Only two months after its completion, the next-generation neutrino detector JUNO (Jiangmen Underground Neutrino Observatory) in south-eastern China, to which the INFN makes a decisive contribution, has already achieved extraordinary precision, determining some fundamental parameters of solar neutrino oscillation with unprecedented accuracy. The results, submitted to Chinese Physics C and available on arXiv, were presented today, November 19, by the Institute of High Energy Physics (IHEP) of the Chinese Academy of Sciences.
After more than a decade of design and construction by the international Collaboration, JUNO is the first large-scale, high-precision neutrino detector to come into operation, and in just 59 days of data taking, from August 26 to November 2, 2025, it has already met the project expectations. The measurement of solar neutrino oscillation parameters known as θ12 and Δm221 is in fact more precise by a factor of 1.6 and 1.8 compared with that obtained from the combined analysis of all previous measurements in the sector.
These parameters, originally determined using solar neutrino data, can also be measured with high precision through reactor antineutrinos, as JUNO has done in its first measurement. In the past, the results obtained separately by the two methods showed a slight discrepancy of 1.5 sigma: a “tension” that may suggest the presence of new physics. The measurement with antineutrinos just carried out by JUNO confirms this tension, which the experiment will be able to verify definitively when it also performs the measurement of solar neutrinos from ⁸B.
“Achieving such precision within only two months of operation shows that JUNO is performing exactly as expected”, commented Yifang Wang, head of the JUNO project. “With this level of precision, JUNO will soon determine the ordering of neutrino masses, subject the three-flavour oscillation scheme to accurate tests, and also look for possible signs of new physics”.

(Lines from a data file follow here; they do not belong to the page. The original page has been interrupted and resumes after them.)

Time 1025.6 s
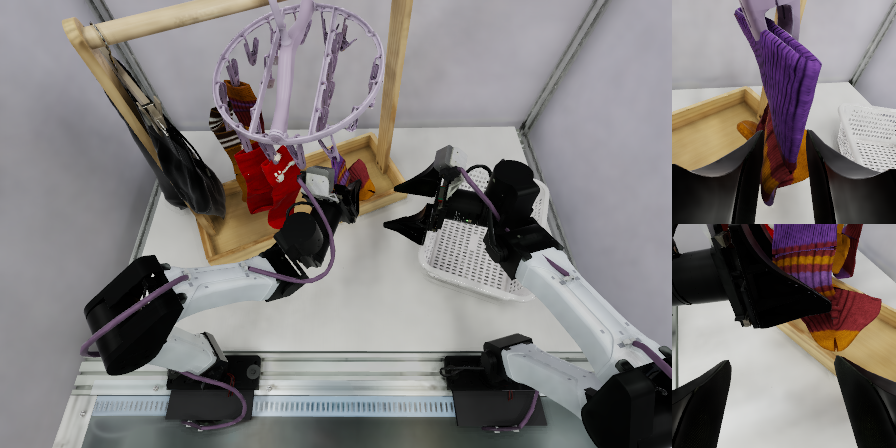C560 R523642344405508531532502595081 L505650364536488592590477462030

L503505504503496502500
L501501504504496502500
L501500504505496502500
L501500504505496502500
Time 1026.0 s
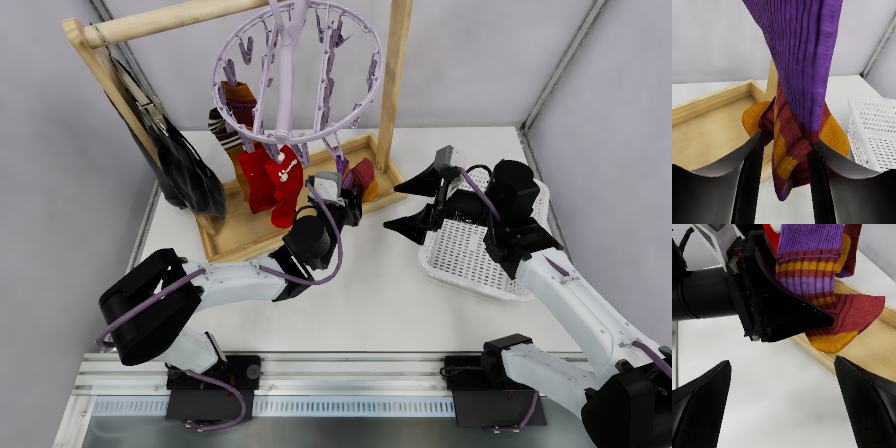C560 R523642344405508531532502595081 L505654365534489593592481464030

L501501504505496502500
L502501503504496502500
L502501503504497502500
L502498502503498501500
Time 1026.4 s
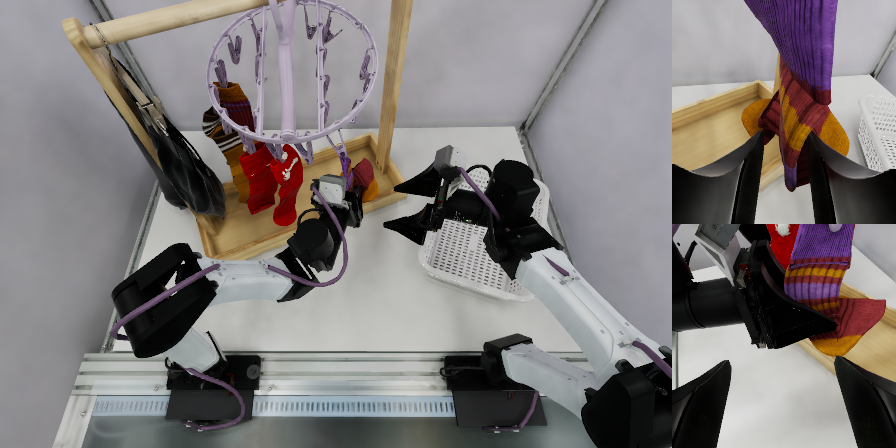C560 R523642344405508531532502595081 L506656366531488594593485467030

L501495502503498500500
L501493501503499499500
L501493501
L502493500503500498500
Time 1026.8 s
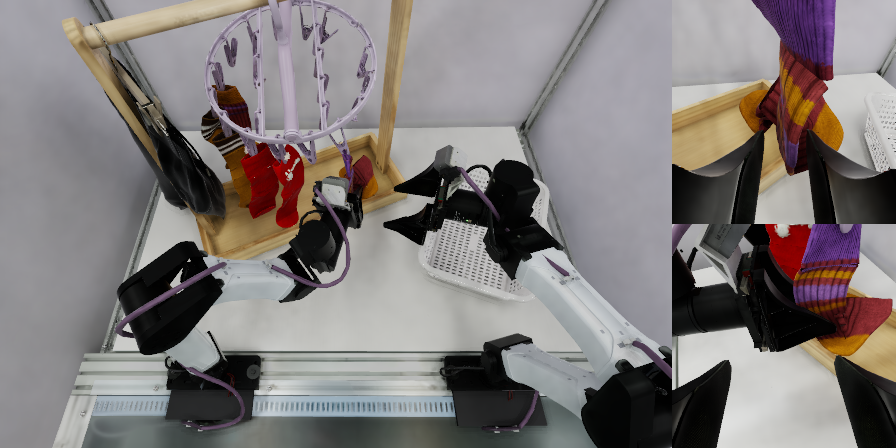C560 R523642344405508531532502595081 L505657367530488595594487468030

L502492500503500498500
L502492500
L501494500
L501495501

“The scientific result announced today demonstrates how fruitful the decade-long commitment of the JUNO Collaboration has been to the assembly of a detector based on a variety of cutting-edge technologies, which will dominate the neutrino physics landscape in the coming years, providing results of extreme precision”, added Gioacchino Ranucci, JUNO international deputy coordinator and researcher at the INFN and the University of Milan. “Many factors have contributed to this success: of fundamental importance has been the convergence of experience and expertise in liquid-scintillator detectors and related analysis techniques, contributed by research groups from all over the world”.

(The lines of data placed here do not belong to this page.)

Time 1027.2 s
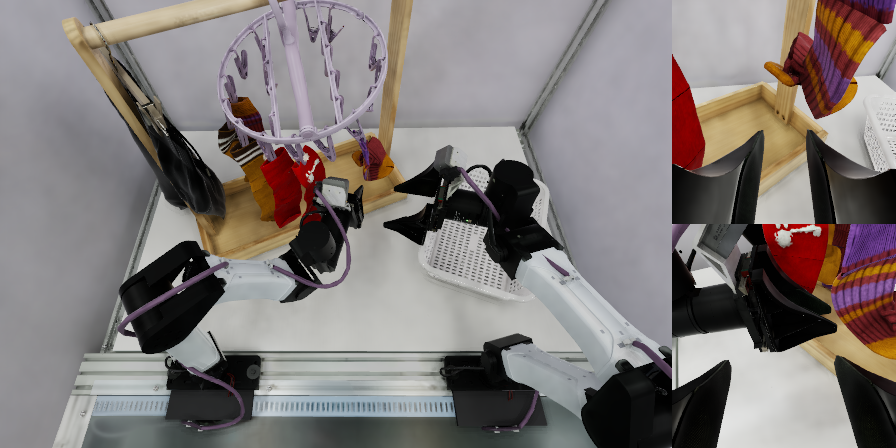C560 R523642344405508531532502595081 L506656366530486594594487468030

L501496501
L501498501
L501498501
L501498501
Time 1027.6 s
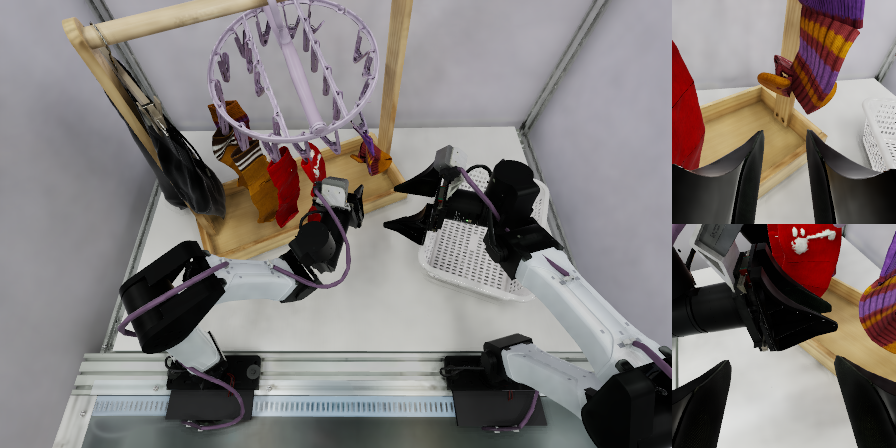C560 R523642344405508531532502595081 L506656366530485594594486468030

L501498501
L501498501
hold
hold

JUNO is a highly internationalised project, managed in China by the IHEP Institute with which the INFN boasts a long tradition of cooperation, and involves more than 700 researchers from 75 institutions in 17 countries and regions. The INFN participates through the divisions of Catania, Ferrara, Milan, Milan Bicocca, Padua, Perugia, Roma Tre and with the Frascati National Laboratories. “As Chair of the JUNO Institutional Board, I am proud to see this global effort reach such an important milestone. The success of JUNO reflects the commitment and creativity of the entire international community”, declared Marcos Dracos, researcher at the University of Strasbourg and CNRS/IN2P3 in France.
The JUNO experiment was proposed in 2008 and approved by the Chinese Academy of Sciences (CAS) and the Guangdong Province in 2013. INFN joined the initiative in 2014, being the first among foreign institutes currently involved. Construction of the underground laboratory began in 2015, while installation of the detector, which started in December 2021, was completed in December 2024, immediately followed by filling first with ultra-pure water, then with liquid scintillator.

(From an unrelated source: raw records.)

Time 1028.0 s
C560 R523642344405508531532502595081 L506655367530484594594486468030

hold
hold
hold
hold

The heart of the experiment is a 35.4 m-diameter acrylic vessel containing 20,000 tonnes of liquid scintillator, located at the centre of a 44-metre-deep water pool within an underground experimental hall. The acrylic vessel is supported by a 41.1-metre-diameter stainless steel lattice shell, which also houses 20,000 20-inch photomultiplier tubes (PMTs), 25,600 3-inch PMTs, along with the rest of the instrumentation including front-end electronics, cables, coils for compensating the Earth’s magnetic field, and light separation panels. All PMTs operate simultaneously to capture the scintillation light produced by neutrino interactions inside the scintillator and convert it into electrical signals.
During construction, numerous unprecedented milestones were achieved, such as a high-performance PMT characterised by innovative design, both in structure and electronic amplification. Other technological achievements include the development of explosion-proof and waterproof PMT housings; the aforementioned high-efficiency purification system producing radio-pure scintillator with a light attenuation length exceeding 20 metres; and innovative underwater electronics with aerospace-grade reliability using commercially available components.
With its extraordinary sensitivity, JUNO will determine the neutrino mass hierarchy and measure oscillation parameters with an accuracy of less than 1%. It will also study solar, atmospheric, supernova and geoneutrinos, and search for phenomena beyond the Standard Model. Designed for a scientific lifetime of about 30 years, the experiment can also be upgraded to investigate neutrino-less double beta decay, the absolute scale of neutrino mass and verify whether neutrinos are Majorana-type particles.